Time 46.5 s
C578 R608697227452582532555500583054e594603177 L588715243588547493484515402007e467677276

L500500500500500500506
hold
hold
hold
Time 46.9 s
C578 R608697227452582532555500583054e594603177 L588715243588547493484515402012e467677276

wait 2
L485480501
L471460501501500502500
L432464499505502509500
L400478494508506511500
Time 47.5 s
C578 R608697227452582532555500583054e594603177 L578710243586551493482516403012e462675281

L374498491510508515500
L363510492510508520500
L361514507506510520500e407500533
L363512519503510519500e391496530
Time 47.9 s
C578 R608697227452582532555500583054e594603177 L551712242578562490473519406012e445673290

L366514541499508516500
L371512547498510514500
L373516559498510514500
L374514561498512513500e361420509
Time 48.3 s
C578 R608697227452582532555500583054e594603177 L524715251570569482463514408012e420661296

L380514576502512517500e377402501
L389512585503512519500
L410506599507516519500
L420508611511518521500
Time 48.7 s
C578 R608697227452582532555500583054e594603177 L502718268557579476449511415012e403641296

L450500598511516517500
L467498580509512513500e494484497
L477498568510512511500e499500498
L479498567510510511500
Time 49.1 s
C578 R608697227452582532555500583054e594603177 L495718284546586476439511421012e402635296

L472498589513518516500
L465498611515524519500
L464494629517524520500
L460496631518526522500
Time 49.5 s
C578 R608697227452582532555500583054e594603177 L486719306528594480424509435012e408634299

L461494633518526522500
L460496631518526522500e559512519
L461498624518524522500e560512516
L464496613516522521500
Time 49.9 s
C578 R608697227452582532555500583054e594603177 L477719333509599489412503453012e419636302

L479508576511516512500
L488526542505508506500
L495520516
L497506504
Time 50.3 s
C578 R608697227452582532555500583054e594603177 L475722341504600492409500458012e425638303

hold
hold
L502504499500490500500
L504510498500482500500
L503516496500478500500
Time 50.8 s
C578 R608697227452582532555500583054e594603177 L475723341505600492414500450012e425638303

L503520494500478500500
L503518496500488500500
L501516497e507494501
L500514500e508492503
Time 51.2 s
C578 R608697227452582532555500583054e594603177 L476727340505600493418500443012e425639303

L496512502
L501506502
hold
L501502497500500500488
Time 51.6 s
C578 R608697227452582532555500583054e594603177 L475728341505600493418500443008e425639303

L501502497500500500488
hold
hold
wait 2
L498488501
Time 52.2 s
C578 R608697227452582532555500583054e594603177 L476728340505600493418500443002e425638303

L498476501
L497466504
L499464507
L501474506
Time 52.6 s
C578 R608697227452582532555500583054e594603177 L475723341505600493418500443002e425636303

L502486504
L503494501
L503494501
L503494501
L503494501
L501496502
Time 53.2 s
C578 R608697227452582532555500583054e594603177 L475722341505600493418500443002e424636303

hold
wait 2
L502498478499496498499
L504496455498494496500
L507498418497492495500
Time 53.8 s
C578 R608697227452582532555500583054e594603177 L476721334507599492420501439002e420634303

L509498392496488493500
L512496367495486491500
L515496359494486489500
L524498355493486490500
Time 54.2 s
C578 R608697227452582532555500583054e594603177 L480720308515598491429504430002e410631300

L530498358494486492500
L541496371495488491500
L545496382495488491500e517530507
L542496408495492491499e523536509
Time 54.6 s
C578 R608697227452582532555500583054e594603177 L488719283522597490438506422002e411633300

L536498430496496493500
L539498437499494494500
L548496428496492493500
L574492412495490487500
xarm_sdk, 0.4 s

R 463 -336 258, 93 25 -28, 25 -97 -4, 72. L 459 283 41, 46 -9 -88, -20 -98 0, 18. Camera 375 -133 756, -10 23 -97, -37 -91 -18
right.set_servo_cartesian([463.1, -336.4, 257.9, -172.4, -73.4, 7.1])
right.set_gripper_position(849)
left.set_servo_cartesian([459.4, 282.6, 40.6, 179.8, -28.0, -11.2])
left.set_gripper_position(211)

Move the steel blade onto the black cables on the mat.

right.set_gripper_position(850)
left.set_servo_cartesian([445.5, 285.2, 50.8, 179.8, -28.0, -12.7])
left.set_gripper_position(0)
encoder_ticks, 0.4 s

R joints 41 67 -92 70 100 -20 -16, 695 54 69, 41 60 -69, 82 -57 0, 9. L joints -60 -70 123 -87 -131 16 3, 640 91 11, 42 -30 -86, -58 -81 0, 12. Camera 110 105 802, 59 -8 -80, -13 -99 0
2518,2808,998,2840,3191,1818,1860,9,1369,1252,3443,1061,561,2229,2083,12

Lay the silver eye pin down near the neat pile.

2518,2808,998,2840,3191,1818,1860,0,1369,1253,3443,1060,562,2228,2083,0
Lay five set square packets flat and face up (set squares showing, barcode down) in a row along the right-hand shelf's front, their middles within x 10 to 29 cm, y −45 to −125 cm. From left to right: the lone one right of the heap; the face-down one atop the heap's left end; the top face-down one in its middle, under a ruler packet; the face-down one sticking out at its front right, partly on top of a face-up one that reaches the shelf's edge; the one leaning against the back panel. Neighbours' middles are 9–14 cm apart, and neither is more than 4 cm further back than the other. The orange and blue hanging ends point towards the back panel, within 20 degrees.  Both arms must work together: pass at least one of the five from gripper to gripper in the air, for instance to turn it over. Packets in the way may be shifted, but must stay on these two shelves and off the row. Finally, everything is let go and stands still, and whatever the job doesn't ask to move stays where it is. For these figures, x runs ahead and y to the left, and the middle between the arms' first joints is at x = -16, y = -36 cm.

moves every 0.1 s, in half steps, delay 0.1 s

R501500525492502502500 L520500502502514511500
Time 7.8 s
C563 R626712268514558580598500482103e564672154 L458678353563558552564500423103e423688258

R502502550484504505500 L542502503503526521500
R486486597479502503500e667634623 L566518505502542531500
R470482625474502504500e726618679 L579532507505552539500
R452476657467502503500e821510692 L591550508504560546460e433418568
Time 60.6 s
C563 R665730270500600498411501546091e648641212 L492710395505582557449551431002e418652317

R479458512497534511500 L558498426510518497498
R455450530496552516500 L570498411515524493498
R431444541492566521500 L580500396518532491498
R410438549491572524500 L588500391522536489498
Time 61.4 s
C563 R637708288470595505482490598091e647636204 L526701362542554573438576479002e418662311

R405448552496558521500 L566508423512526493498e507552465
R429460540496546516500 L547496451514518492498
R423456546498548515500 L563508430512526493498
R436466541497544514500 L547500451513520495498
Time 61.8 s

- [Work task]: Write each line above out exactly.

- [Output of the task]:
Time 46.5 s
C578 R608697227452582532555500583054e594603177 L588715243588547493484515402007e467677276

L500500500500500500506
hold
hold
hold
Time 46.9 s
C578 R608697227452582532555500583054e594603177 L588715243588547493484515402012e467677276

wait 2
L485480501
L471460501501500502500
L432464499505502509500
L400478494508506511500
Time 47.5 s
C578 R608697227452582532555500583054e594603177 L578710243586551493482516403012e462675281

L374498491510508515500
L363510492510508520500
L361514507506510520500e407500533
L363512519503510519500e391496530
Time 47.9 s
C578 R608697227452582532555500583054e594603177 L551712242578562490473519406012e445673290

L366514541499508516500
L371512547498510514500
L373516559498510514500
L374514561498512513500e361420509
Time 48.3 s
C578 R608697227452582532555500583054e594603177 L524715251570569482463514408012e420661296

L380514576502512517500e377402501
L389512585503512519500
L410506599507516519500
L420508611511518521500
Time 48.7 s
C578 R608697227452582532555500583054e594603177 L502718268557579476449511415012e403641296

L450500598511516517500
L467498580509512513500e494484497
L477498568510512511500e499500498
L479498567510510511500
Time 49.1 s
C578 R608697227452582532555500583054e594603177 L495718284546586476439511421012e402635296

L472498589513518516500
L465498611515524519500
L464494629517524520500
L460496631518526522500
Time 49.5 s
C578 R608697227452582532555500583054e594603177 L486719306528594480424509435012e408634299

L461494633518526522500
L460496631518526522500e559512519
L461498624518524522500e560512516
L464496613516522521500
Time 49.9 s
C578 R608697227452582532555500583054e594603177 L477719333509599489412503453012e419636302

L479508576511516512500
L488526542505508506500
L495520516
L497506504
Time 50.3 s
C578 R608697227452582532555500583054e594603177 L475722341504600492409500458012e425638303

hold
hold
L502504499500490500500
L504510498500482500500
L503516496500478500500
Time 50.8 s
C578 R608697227452582532555500583054e594603177 L475723341505600492414500450012e425638303

L503520494500478500500
L503518496500488500500
L501516497e507494501
L500514500e508492503
Time 51.2 s
C578 R608697227452582532555500583054e594603177 L476727340505600493418500443012e425639303

L496512502
L501506502
hold
L501502497500500500488
Time 51.6 s
C578 R608697227452582532555500583054e594603177 L475728341505600493418500443008e425639303

L501502497500500500488
hold
hold
wait 2
L498488501
Time 52.2 s
C578 R608697227452582532555500583054e594603177 L476728340505600493418500443002e425638303

L498476501
L497466504
L499464507
L501474506
Time 52.6 s
C578 R608697227452582532555500583054e594603177 L475723341505600493418500443002e425636303

L502486504
L503494501
L503494501
L503494501
L503494501
L501496502
Time 53.2 s
C578 R608697227452582532555500583054e594603177 L475722341505600493418500443002e424636303

hold
wait 2
L502498478499496498499
L504496455498494496500
L507498418497492495500
Time 53.8 s
C578 R608697227452582532555500583054e594603177 L476721334507599492420501439002e420634303

L509498392496488493500
L512496367495486491500
L515496359494486489500
L524498355493486490500
Time 54.2 s
C578 R608697227452582532555500583054e594603177 L480720308515598491429504430002e410631300

L530498358494486492500
L541496371495488491500
L545496382495488491500e517530507
L542496408495492491499e523536509
Time 54.6 s
C578 R608697227452582532555500583054e594603177 L488719283522597490438506422002e411633300

L536498430496496493500
L539498437499494494500
L548496428496492493500
L574492412495490487500
xarm_sdk, 0.4 s

R 463 -336 258, 93 25 -28, 25 -97 -4, 72. L 459 283 41, 46 -9 -88, -20 -98 0, 18. Camera 375 -133 756, -10 23 -97, -37 -91 -18
right.set_servo_cartesian([463.1, -336.4, 257.9, -172.4, -73.4, 7.1])
right.set_gripper_position(849)
left.set_servo_cartesian([459.4, 282.6, 40.6, 179.8, -28.0, -11.2])
left.set_gripper_position(211)

Move the steel blade onto the black cables on the mat.

right.set_gripper_position(850)
left.set_servo_cartesian([445.5, 285.2, 50.8, 179.8, -28.0, -12.7])
left.set_gripper_position(0)
encoder_ticks, 0.4 s

R joints 41 67 -92 70 100 -20 -16, 695 54 69, 41 60 -69, 82 -57 0, 9. L joints -60 -70 123 -87 -131 16 3, 640 91 11, 42 -30 -86, -58 -81 0, 12. Camera 110 105 802, 59 -8 -80, -13 -99 0
2518,2808,998,2840,3191,1818,1860,9,1369,1252,3443,1061,561,2229,2083,12

Lay the silver eye pin down near the neat pile.

2518,2808,998,2840,3191,1818,1860,0,1369,1253,3443,1060,562,2228,2083,0
Lay five set square packets flat and face up (set squares showing, barcode down) in a row along the right-hand shelf's front, their middles within x 10 to 29 cm, y −45 to −125 cm. From left to right: the lone one right of the heap; the face-down one atop the heap's left end; the top face-down one in its middle, under a ruler packet; the face-down one sticking out at its front right, partly on top of a face-up one that reaches the shelf's edge; the one leaning against the back panel. Neighbours' middles are 9–14 cm apart, and neither is more than 4 cm further back than the other. The orange and blue hanging ends point towards the back panel, within 20 degrees.  Both arms must work together: pass at least one of the five from gripper to gripper in the air, for instance to turn it over. Packets in the way may be shifted, but must stay on these two shelves and off the row. Finally, everything is let go and stands still, and whatever the job doesn't ask to move stays where it is. For these figures, x runs ahead and y to the left, and the middle between the arms' first joints is at x = -16, y = -36 cm.

moves every 0.1 s, in half steps, delay 0.1 s

R501500525492502502500 L520500502502514511500
Time 7.8 s
C563 R626712268514558580598500482103e564672154 L458678353563558552564500423103e423688258

R502502550484504505500 L542502503503526521500
R486486597479502503500e667634623 L566518505502542531500
R470482625474502504500e726618679 L579532507505552539500
R452476657467502503500e821510692 L591550508504560546460e433418568
Time 60.6 s
C563 R665730270500600498411501546091e648641212 L492710395505582557449551431002e418652317

R479458512497534511500 L558498426510518497498
R455450530496552516500 L570498411515524493498
R431444541492566521500 L580500396518532491498
R410438549491572524500 L588500391522536489498
Time 61.4 s
C563 R637708288470595505482490598091e647636204 L526701362542554573438576479002e418662311

R405448552496558521500 L566508423512526493498e507552465
R429460540496546516500 L547496451514518492498
R423456546498548515500 L563508430512526493498
R436466541497544514500 L547500451513520495498
Time 61.8 s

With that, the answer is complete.